When it comes to labeling this audience at large, this get’s tricky.You have to consider how you will be using it. Who is your target (outside of just Latino/Hispanic)? Is this for a social media post? Internal company correspondence? A spot on digital radio? While, no term will ever satisfy every single person, here is some guidance:

Pair Hispanic with LatinX 

If you insist on using LatinX and especially if your brand targets U.S. born, young Millennials and Centennials, LatinX could be appropriate to use given that this audience is more accepting of the degendering of words. Nonetheless, pair with the word Hispanic (e.i., Hispanic/LatinX) so that you avoid confusion or better yet, offending anyone in your audience.

Of course, if your core target is LGBTQ+, then it is fair to use LatinX on its own but caution that according to data, even this audience prefers Hispanic over LatinX.

Hispanic or Latino 

Using these two interchangeably still work. Data shows that the most preferred label among the audience is still the old word “Hispanic.” It could be that this word has been around so long and expanded generations that it’s most commonly understood. Hispanic also leaves no room for critics to say it’s not gender neutral so this may be the safest bet.

Hispanic does get some push back due to it being more about its ties to Spain and leaving out the connections to indigenous people in Latin America. This was also a word created by the U.S. Government which can be off putting to activists. Generally speaking though, the majority is not offended.

You might also find it surprising to know that Latino actually is gender neutral. In Spanish when you use Latino, it can include anyone. So Latino would also be a pretty safe bet and it’s more inclusive of our “brown” audiences in Latin America.

Just plain, Latin

If you are a brand/marketer that does get pushed back on Hispanic or Latino or still not comfortable using it due to concerns from the non-binary community, plain old “Latin” is a pretty safe solution for you. Latin is an abbreviation for “Latin American,” or “Latinoamericano” and includes anyone of Latin American descent.

A lot of critics of LatinX feel that this was always the solution. You are also not likely to get any pushback on this word.

Example: “This year, are team reaching out to our Latin owned businesses” 

Taking a leap with Latine

For the ultra progressive brands, who engage with more younger audiences, you may first want to have internal organizational conversations about the word “Latine.” It is still new for many in the Latino/Hispanic community so ask what people think. Inquire if this could be a good solution.

If you are a Hispanic brand (e.i., Jarritos, Goya, Tajin, etc), you have the credibility to be able to test the waters a little more. Maybe use in a few social media posts.

 

Time will tell if the term fully catches on. “LatinX” is however, helping the community have important conversations about the culture. With such a large, diverse group of people being lumped together, the best label to use is best to be decided and pushed by people in the community. Not white, corporate America.

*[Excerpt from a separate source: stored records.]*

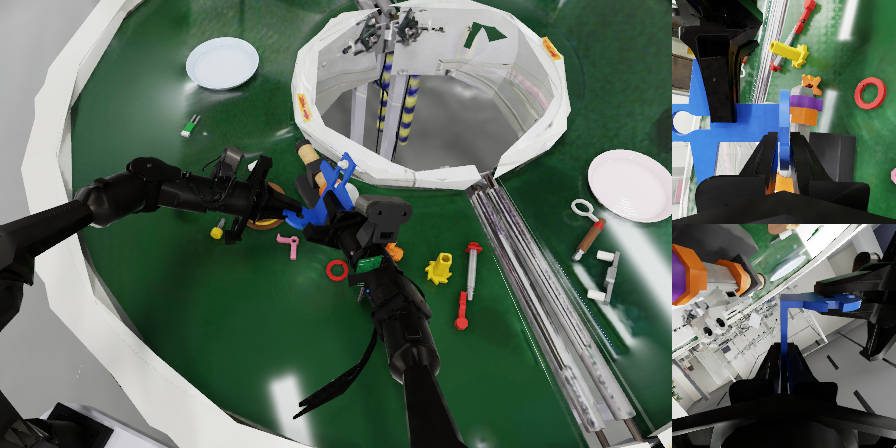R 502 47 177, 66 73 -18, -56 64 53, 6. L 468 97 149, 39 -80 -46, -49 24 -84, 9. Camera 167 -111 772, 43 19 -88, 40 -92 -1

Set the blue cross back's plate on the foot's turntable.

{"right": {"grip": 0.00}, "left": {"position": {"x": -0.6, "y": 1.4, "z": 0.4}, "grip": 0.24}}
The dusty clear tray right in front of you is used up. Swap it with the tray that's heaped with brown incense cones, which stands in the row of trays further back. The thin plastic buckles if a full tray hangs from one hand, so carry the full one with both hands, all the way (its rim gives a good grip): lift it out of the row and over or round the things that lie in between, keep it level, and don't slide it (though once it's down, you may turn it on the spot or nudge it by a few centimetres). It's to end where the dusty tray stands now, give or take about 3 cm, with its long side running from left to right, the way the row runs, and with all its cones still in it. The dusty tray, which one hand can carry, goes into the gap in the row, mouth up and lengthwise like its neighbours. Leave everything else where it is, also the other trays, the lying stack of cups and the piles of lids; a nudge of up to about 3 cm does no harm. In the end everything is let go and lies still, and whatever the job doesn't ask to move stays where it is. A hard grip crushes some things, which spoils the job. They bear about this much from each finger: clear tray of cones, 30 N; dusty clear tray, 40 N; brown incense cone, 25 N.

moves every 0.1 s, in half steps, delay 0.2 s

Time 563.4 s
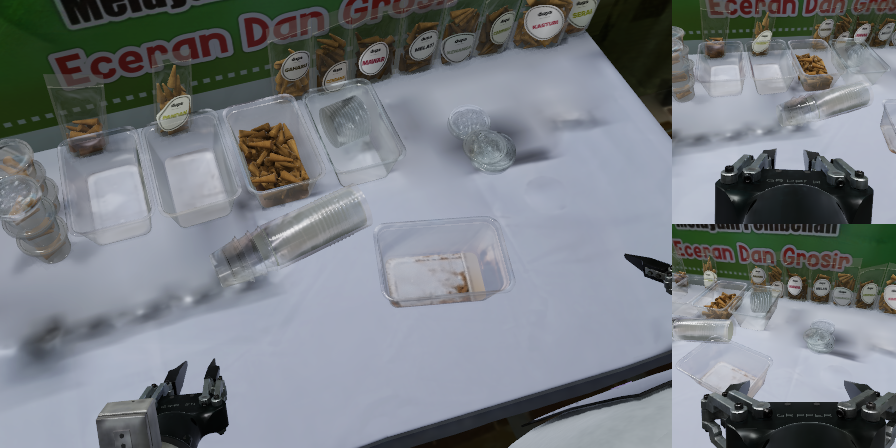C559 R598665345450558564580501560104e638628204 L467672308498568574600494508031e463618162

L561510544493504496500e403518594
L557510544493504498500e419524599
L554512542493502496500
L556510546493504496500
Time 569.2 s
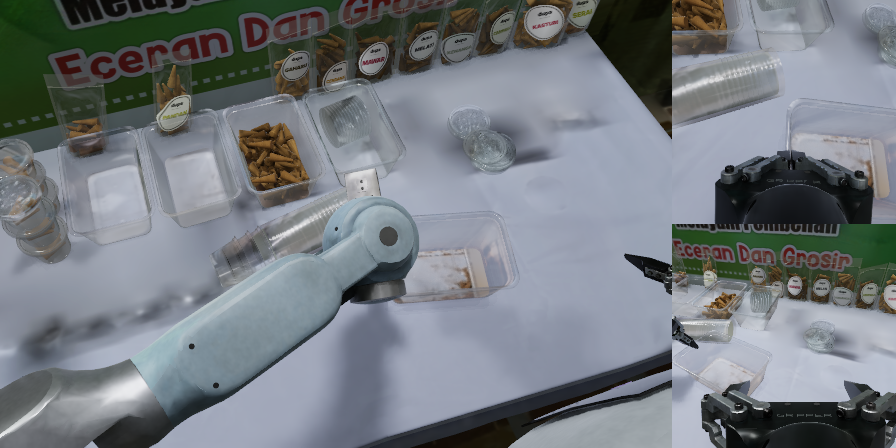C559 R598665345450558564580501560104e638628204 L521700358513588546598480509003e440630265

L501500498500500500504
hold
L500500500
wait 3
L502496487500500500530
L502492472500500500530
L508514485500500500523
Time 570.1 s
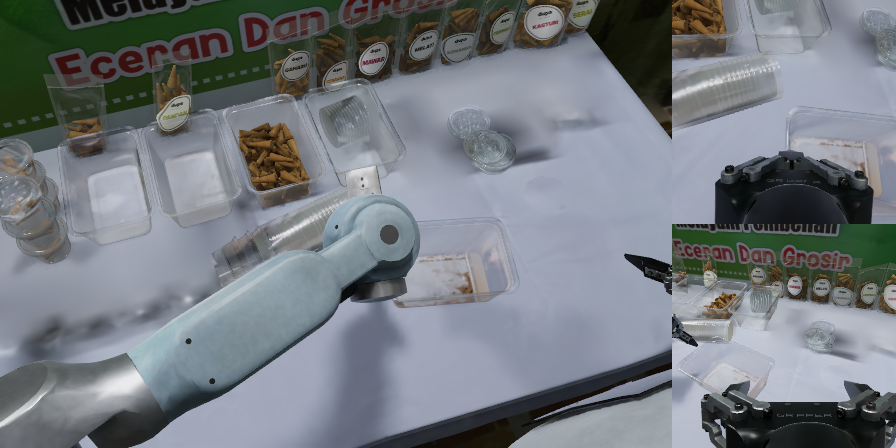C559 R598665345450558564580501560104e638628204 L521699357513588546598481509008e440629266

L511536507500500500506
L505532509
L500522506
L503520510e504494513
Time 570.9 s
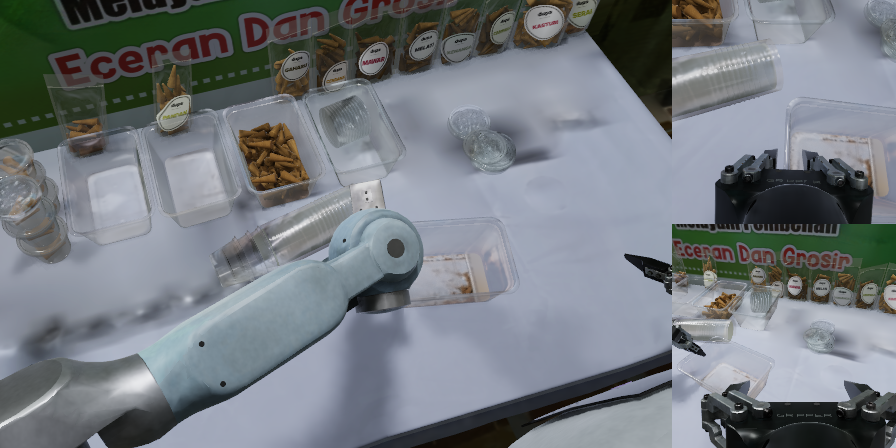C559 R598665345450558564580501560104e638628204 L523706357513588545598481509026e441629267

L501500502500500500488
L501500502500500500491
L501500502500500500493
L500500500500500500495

Simply put, ‘LatinX’ does not = “You get me.”

The most important thing for brands and marketers is to truly understand your Latino/Hispanic audience. As a brand, reach out to them. Talk to them. A better start would be to be inclusive of other sometimes forgotten segments like the Spanish speakers, the Indigenous and Afro-Latins. Most important, help uplift and empower them. That’s how to really build a relationship with this audience.